The early tone of the novel is science fiction but over time the pandemic and related events become more and more supernatural. The story makes less and less sense as the scope narrows and gets more weird at the same time. Almost 100 pages is devoted to a siege of the prison that should have been a chapter at most. None the less the book is peppered through out with great moments of character and tension so I kept turning pages. I think most readers not thinking like writers will not have as many problems as I did.

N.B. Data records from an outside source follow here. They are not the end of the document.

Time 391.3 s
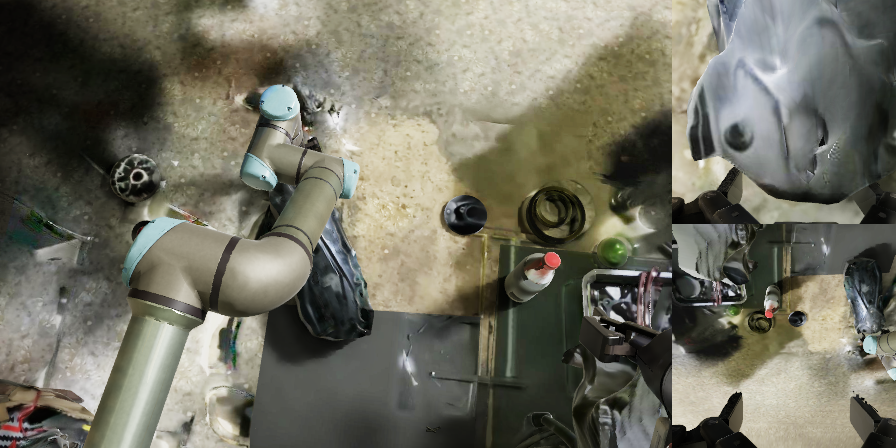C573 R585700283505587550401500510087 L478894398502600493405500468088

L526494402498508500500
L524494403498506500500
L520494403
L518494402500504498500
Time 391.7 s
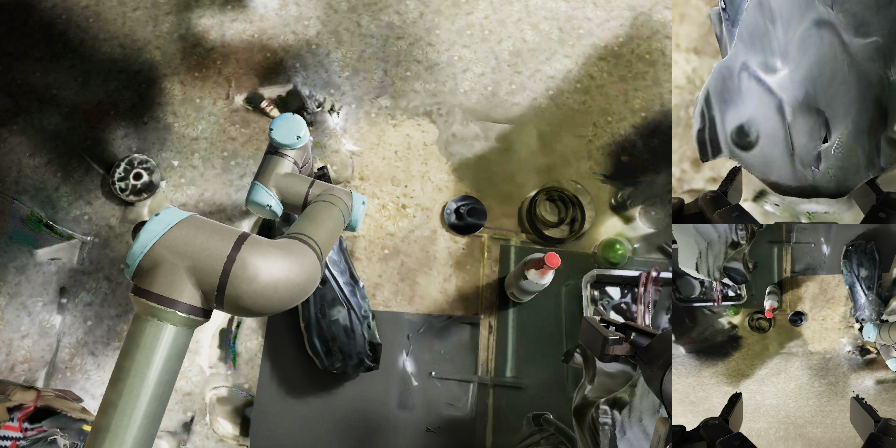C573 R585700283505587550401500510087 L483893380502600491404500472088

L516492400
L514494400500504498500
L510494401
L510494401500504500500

Story wise I still found it compelling and enjoyed the ride the less I thought about it.I think story wise it is a four out of five star book, Politically it is a 2 out of five. So I am ending up with a 3/5 rating. It is hard to talk about it without mostly major spoilers. I am going spoiler ahoy. Without spoilers I will say this novel has problematic political implications from unintentional patriarchal notions despite being written by two progressive men. This idea is one that would have benefited from a female voice.

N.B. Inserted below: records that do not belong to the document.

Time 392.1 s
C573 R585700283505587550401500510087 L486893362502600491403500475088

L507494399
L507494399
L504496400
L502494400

In some of the press tours Stephen King has said some cringe-worthy things about how men would react to a world without women. "Who would do the dishes?" I know this can be a generational thing but thankfully The book handles this a little better until the final act. There are plenty of excellent female characters including the Sheriff Lila, that was not the issue it was the notions that were under the surface. More details in Spoilers...
Spoilers:
First the positive. There was a chapter about half way into the book where the story took a huge turn, and I admit when it happened I groaned. You see it is 500 pages into the novel that we discover that the sleeping women are living on in an alternate reality without men. This reveal shifted the tone so heavy at first my reaction, was no, just no. But after one chapter it was paid off. The chapter before featured the novel's bully and prime asshole Don Peters talking about wanting set one of the sleeping women on fire just to see what happens. I forgot about them doing this, because of the slight of hand in the form of a huge story shift. The first chapter ends with a woman in the alternate reality suddenly and shockingly dying. When you flip to the next chapter you realize it was the work of Don Peters and young recently deputized man just experimenting.
This was a super effectively reveal. Great storytelling for sure.
As for the bad. I can't believe after Spike Lee complained about Stephen King's use of the "magical negro" in books like the Green Mile and the Stand he would return to the trope but he does. Even naming the woman Evie Black. Evie is in prison for killing a meth dealer and she becomes the key to the whole thing. She is like the gatekeeper between the two worlds.
Even worse is that when she leads the women to discover the path back to our world through this tree portal there is a scene where the women in this new world meet and decide what to do. For a reason I was not clear about they all had to agree and vote on weather to to say in the male-less world that most agree was a better place. In the end they all have a unanimous vote to return to our world.
I can't believe that EVERYONE of them would vote that way. The Kings give the reason that many did not want to be separated from their sons. A better argument is would be that their bodies would always be at risk in the male world. I also didn't understand how the rest of the globe was liberated by Evie's action.
I came away feeling uncomfortable about the ideas at the end of this novel and felt that this story needed a woman's touch.